Levels of Education, Training and Accreditation in Psychiatric Psychotherapy.
Fellows are invited to request any of the following six Draft Discussion Documents for further study, comment and feedback to the Chairpersons of each Branch Section of Psychotherapy or any of the office bearers of the Faculty Subcommittee:
Psychotherapy as a Subspeciality
Levels of Education & Training Accreditation
Guidelines for Training
Draft Course Curriculum
Draft By-Laws of Faculty of Psychotherapy
Draft administrative structure of the proposed Faculty of Psychotherapy
These documents are being widely discussed in all Branches of the Section of Psychotherapy and the views collected and relayed back to the Section Central Committee and Faculty Subcommittee for further deliberations.

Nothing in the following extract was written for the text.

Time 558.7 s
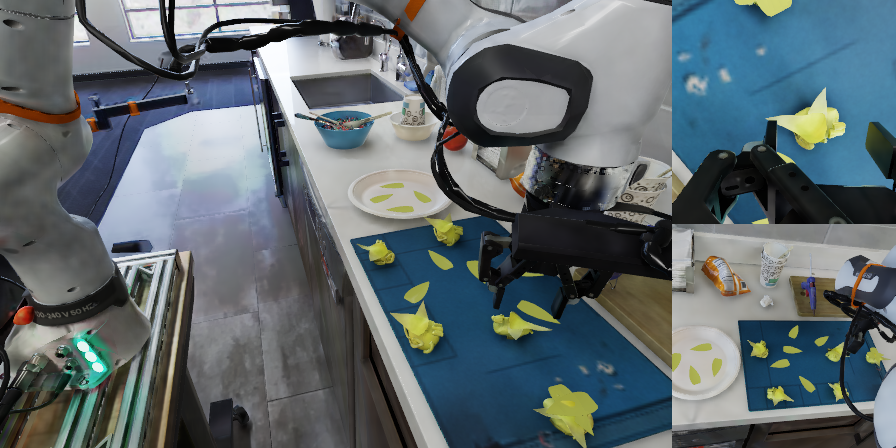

The final drafts shall be presented to General Council for deliberation and endorsement. Hopefully, the Faculty shall be formed in the not too distant future.
Acknowledgements
We would like to thank the following Faculty Committee Members and Chairpersons of each of the Branch Sections of Psychotherapy: Drs John Penman (WA), Shirley Prager & Paul Foulkes (Vic), Ron Spielman (NSW), Janet Rhind (Qld), Elizabeth Heath (SA), Rebecca Denford, (NZ), Douglas Carter (Tas), Don Lawrence and Paul Fitzgerald (ACT) and Prof. Pete Ellis (Chair, Fellowships Board) for their significant contributions working towards the formation of a Faculty of Psychotherapy and their continued efforts, till such time this is achieved. We also thank all Fellows who responded to the comprehensive Questionnaire and for your interest, concerns and recommendations towards the formation of our Faculty.